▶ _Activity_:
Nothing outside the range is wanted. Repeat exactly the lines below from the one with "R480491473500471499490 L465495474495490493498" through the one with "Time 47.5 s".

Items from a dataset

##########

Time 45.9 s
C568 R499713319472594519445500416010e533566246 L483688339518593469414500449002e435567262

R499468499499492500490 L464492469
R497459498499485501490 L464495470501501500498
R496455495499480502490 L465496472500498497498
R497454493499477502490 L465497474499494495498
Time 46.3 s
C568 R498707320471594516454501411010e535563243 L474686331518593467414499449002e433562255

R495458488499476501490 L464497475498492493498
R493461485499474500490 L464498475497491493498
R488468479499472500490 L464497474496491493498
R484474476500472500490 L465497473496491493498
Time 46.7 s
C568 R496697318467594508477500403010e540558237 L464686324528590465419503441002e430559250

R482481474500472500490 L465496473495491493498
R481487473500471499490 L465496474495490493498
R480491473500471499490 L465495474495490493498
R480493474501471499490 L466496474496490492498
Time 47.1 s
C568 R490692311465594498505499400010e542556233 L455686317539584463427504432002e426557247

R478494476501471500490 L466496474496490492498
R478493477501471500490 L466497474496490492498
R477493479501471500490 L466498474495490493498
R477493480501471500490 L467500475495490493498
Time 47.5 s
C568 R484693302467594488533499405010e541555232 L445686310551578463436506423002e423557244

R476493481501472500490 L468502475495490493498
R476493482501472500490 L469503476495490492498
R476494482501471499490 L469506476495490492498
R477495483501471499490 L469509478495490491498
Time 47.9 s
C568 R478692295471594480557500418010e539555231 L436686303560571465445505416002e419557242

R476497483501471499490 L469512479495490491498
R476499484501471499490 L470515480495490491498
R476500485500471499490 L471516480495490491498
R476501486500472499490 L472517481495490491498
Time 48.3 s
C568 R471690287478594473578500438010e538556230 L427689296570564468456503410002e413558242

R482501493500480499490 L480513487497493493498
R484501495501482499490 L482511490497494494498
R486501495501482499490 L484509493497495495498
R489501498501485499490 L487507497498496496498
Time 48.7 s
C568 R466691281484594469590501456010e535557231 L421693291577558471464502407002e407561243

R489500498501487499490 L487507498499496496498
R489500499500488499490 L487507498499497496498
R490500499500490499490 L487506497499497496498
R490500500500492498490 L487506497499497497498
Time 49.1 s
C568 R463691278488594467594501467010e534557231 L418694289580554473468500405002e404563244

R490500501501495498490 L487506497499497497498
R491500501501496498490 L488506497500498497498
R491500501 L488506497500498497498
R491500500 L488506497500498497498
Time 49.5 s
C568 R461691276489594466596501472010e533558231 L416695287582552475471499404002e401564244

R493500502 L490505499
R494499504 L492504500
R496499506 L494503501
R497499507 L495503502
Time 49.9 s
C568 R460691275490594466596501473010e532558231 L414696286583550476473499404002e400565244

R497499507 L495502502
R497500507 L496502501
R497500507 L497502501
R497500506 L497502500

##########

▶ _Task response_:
R480491473500471499490 L465495474495490493498
R480493474501471499490 L466496474496490492498
Time 47.1 s
C568 R490692311465594498505499400010e542556233 L455686317539584463427504432002e426557247

R478494476501471500490 L466496474496490492498
R478493477501471500490 L466497474496490492498
R477493479501471500490 L466498474495490493498
R477493480501471500490 L467500475495490493498
Time 47.5 s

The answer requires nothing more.